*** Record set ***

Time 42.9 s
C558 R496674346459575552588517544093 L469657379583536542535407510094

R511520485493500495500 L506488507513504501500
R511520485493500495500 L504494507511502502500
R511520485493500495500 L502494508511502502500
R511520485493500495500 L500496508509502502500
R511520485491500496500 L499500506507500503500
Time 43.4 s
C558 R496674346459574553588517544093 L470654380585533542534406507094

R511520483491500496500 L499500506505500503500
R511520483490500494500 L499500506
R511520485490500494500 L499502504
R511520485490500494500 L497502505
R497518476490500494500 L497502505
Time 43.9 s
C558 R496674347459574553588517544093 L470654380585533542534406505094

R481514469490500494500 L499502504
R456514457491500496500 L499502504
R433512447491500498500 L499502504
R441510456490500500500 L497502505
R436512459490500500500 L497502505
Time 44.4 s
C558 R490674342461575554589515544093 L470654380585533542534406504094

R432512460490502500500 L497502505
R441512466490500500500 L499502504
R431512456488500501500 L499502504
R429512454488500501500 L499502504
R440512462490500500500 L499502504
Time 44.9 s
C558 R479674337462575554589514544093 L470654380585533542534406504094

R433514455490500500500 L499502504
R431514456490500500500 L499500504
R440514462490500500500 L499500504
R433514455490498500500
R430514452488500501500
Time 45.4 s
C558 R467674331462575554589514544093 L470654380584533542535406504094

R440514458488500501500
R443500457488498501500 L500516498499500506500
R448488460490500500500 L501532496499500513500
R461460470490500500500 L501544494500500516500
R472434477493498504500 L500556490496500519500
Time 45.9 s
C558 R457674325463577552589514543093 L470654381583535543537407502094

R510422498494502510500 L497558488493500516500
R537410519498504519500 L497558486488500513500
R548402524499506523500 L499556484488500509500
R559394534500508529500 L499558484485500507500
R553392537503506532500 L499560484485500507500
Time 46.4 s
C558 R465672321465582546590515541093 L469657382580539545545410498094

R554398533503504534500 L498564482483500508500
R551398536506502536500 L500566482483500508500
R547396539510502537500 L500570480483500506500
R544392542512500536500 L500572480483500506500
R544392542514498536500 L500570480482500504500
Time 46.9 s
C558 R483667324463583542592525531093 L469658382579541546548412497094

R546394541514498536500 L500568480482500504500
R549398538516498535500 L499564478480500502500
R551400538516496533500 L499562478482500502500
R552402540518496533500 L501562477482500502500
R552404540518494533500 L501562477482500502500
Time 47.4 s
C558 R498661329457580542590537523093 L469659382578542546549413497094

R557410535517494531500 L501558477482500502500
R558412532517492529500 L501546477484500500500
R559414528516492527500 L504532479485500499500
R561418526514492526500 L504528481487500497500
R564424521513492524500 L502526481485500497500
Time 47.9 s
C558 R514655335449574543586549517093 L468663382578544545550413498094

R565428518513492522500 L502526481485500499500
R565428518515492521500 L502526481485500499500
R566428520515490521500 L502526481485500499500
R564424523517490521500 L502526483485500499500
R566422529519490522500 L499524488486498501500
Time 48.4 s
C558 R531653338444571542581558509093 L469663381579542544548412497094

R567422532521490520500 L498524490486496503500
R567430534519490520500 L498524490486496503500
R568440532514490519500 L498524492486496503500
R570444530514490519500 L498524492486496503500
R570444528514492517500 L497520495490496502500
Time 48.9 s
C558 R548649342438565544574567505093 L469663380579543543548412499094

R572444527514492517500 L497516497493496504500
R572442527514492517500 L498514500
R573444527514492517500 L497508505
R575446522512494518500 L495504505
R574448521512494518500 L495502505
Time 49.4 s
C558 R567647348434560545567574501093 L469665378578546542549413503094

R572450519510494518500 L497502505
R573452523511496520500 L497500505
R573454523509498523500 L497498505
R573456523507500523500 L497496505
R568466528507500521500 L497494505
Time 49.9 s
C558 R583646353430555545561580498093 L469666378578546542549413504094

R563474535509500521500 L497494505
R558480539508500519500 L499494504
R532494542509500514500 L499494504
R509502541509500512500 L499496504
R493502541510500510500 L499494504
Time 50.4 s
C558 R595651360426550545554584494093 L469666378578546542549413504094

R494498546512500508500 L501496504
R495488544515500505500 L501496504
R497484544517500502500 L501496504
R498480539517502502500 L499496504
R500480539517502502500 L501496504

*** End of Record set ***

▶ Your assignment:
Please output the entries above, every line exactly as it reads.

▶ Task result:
Time 42.9 s
C558 R496674346459575552588517544093 L469657379583536542535407510094

R511520485493500495500 L506488507513504501500
R511520485493500495500 L504494507511502502500
R511520485493500495500 L502494508511502502500
R511520485493500495500 L500496508509502502500
R511520485491500496500 L499500506507500503500
Time 43.4 s
C558 R496674346459574553588517544093 L470654380585533542534406507094

R511520483491500496500 L499500506505500503500
R511520483490500494500 L499500506
R511520485490500494500 L499502504
R511520485490500494500 L497502505
R497518476490500494500 L497502505
Time 43.9 s
C558 R496674347459574553588517544093 L470654380585533542534406505094

R481514469490500494500 L499502504
R456514457491500496500 L499502504
R433512447491500498500 L499502504
R441510456490500500500 L497502505
R436512459490500500500 L497502505
Time 44.4 s
C558 R490674342461575554589515544093 L470654380585533542534406504094

R432512460490502500500 L497502505
R441512466490500500500 L499502504
R431512456488500501500 L499502504
R429512454488500501500 L499502504
R440512462490500500500 L499502504
Time 44.9 s
C558 R479674337462575554589514544093 L470654380585533542534406504094

R433514455490500500500 L499502504
R431514456490500500500 L499500504
R440514462490500500500 L499500504
R433514455490498500500
R430514452488500501500
Time 45.4 s
C558 R467674331462575554589514544093 L470654380584533542535406504094

R440514458488500501500
R443500457488498501500 L500516498499500506500
R448488460490500500500 L501532496499500513500
R461460470490500500500 L501544494500500516500
R472434477493498504500 L500556490496500519500
Time 45.9 s
C558 R457674325463577552589514543093 L470654381583535543537407502094

R510422498494502510500 L497558488493500516500
R537410519498504519500 L497558486488500513500
R548402524499506523500 L499556484488500509500
R559394534500508529500 L499558484485500507500
R553392537503506532500 L499560484485500507500
Time 46.4 s
C558 R465672321465582546590515541093 L469657382580539545545410498094

R554398533503504534500 L498564482483500508500
R551398536506502536500 L500566482483500508500
R547396539510502537500 L500570480483500506500
R544392542512500536500 L500572480483500506500
R544392542514498536500 L500570480482500504500
Time 46.9 s
C558 R483667324463583542592525531093 L469658382579541546548412497094

R546394541514498536500 L500568480482500504500
R549398538516498535500 L499564478480500502500
R551400538516496533500 L499562478482500502500
R552402540518496533500 L501562477482500502500
R552404540518494533500 L501562477482500502500
Time 47.4 s
C558 R498661329457580542590537523093 L469659382578542546549413497094

R557410535517494531500 L501558477482500502500
R558412532517492529500 L501546477484500500500
R559414528516492527500 L504532479485500499500
R561418526514492526500 L504528481487500497500
R564424521513492524500 L502526481485500497500
Time 47.9 s
C558 R514655335449574543586549517093 L468663382578544545550413498094

R565428518513492522500 L502526481485500499500
R565428518515492521500 L502526481485500499500
R566428520515490521500 L502526481485500499500
R564424523517490521500 L502526483485500499500
R566422529519490522500 L499524488486498501500
Time 48.4 s
C558 R531653338444571542581558509093 L469663381579542544548412497094

R567422532521490520500 L498524490486496503500
R567430534519490520500 L498524490486496503500
R568440532514490519500 L498524492486496503500
R570444530514490519500 L498524492486496503500
R570444528514492517500 L497520495490496502500
Time 48.9 s
C558 R548649342438565544574567505093 L469663380579543543548412499094

R572444527514492517500 L497516497493496504500
R572442527514492517500 L498514500
R573444527514492517500 L497508505
R575446522512494518500 L495504505
R574448521512494518500 L495502505
Time 49.4 s
C558 R567647348434560545567574501093 L469665378578546542549413503094

R572450519510494518500 L497502505
R573452523511496520500 L497500505
R573454523509498523500 L497498505
R573456523507500523500 L497496505
R568466528507500521500 L497494505
Time 49.9 s
C558 R583646353430555545561580498093 L469666378578546542549413504094

R563474535509500521500 L497494505
R558480539508500519500 L499494504
R532494542509500514500 L499494504
R509502541509500512500 L499496504
R493502541510500510500 L499494504
Time 50.4 s
C558 R595651360426550545554584494093 L469666378578546542549413504094

R494498546512500508500 L501496504
R495488544515500505500 L501496504
R497484544517500502500 L501496504
R498480539517502502500 L499496504
R500480539517502502500 L501496504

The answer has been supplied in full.